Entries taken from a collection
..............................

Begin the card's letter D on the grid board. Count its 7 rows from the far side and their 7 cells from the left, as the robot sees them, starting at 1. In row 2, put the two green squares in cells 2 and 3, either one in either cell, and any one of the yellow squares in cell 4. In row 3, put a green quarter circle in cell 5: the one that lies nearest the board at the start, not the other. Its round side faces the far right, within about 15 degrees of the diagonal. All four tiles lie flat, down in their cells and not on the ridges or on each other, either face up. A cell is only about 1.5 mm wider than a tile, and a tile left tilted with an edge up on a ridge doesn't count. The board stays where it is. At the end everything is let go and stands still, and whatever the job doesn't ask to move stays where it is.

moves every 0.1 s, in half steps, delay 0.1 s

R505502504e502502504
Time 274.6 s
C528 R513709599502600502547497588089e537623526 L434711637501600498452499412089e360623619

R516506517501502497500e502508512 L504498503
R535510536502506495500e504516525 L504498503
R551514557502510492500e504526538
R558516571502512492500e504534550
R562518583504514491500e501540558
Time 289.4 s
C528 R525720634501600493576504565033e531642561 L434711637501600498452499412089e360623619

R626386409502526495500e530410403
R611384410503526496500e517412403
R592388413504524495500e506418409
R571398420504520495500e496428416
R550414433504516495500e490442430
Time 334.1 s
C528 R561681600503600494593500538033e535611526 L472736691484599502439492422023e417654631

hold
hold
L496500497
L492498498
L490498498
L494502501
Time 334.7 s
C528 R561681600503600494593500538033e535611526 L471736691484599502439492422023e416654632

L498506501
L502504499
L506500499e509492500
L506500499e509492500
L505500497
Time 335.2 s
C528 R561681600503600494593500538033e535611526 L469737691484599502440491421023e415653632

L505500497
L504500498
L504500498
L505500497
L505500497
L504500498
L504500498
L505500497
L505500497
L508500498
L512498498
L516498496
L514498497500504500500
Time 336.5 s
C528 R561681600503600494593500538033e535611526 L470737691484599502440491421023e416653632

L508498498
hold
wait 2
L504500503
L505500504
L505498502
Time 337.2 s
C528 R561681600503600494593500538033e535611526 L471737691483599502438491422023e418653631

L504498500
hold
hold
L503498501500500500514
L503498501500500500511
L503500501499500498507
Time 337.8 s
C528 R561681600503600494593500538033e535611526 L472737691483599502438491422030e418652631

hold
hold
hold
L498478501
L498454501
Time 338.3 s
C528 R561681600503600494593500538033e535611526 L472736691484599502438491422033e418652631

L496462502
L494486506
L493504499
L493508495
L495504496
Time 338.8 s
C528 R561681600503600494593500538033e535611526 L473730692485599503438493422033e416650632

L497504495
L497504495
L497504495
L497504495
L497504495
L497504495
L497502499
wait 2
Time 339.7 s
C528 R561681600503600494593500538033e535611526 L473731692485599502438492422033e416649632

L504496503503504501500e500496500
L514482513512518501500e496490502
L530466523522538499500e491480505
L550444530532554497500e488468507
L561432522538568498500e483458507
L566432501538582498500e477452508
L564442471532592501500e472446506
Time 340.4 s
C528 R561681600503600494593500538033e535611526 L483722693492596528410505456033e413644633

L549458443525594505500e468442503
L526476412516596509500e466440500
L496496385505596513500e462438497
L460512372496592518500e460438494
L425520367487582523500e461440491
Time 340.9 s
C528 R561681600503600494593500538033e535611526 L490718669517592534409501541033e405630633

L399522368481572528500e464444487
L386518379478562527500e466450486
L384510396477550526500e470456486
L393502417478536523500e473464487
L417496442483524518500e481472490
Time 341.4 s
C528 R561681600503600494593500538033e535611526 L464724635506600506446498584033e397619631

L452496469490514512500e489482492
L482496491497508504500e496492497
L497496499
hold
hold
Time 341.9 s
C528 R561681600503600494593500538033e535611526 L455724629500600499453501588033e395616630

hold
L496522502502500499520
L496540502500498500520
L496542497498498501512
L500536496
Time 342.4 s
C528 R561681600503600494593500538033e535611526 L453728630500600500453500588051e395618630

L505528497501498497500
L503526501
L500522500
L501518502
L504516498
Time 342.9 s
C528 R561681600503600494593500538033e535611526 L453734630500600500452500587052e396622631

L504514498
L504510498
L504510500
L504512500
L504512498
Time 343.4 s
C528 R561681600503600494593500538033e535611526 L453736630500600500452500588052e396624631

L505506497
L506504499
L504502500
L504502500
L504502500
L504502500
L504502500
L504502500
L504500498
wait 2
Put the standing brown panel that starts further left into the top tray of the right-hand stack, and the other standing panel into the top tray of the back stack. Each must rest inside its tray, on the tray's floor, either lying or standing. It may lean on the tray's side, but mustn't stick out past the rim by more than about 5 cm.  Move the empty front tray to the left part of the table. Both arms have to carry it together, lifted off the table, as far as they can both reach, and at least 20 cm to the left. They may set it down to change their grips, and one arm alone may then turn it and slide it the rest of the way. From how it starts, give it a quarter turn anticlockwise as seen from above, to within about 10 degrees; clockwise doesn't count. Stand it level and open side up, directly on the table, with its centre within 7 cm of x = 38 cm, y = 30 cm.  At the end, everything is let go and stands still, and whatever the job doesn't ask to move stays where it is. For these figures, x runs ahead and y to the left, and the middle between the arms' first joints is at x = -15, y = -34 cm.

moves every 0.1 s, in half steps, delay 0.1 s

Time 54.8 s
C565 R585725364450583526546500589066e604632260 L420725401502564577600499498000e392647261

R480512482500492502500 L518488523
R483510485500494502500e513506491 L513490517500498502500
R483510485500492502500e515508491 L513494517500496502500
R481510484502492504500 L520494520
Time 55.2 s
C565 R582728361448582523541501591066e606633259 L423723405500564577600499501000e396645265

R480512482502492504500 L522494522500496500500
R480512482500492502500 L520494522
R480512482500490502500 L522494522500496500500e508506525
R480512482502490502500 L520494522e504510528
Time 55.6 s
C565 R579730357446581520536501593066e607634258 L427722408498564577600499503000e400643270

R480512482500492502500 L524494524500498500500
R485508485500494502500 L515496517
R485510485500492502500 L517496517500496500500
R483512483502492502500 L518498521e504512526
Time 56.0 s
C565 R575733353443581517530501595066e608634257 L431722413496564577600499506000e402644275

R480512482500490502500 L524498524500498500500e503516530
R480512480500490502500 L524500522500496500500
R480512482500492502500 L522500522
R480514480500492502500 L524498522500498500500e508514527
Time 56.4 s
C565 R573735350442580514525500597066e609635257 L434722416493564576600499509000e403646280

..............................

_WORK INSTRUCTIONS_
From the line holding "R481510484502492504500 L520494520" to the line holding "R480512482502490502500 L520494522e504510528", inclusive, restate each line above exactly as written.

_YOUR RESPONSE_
R481510484502492504500 L520494520
Time 55.2 s
C565 R582728361448582523541501591066e606633259 L423723405500564577600499501000e396645265

R480512482502492504500 L522494522500496500500
R480512482500492502500 L520494522
R480512482500490502500 L522494522500496500500e508506525
R480512482502490502500 L520494522e504510528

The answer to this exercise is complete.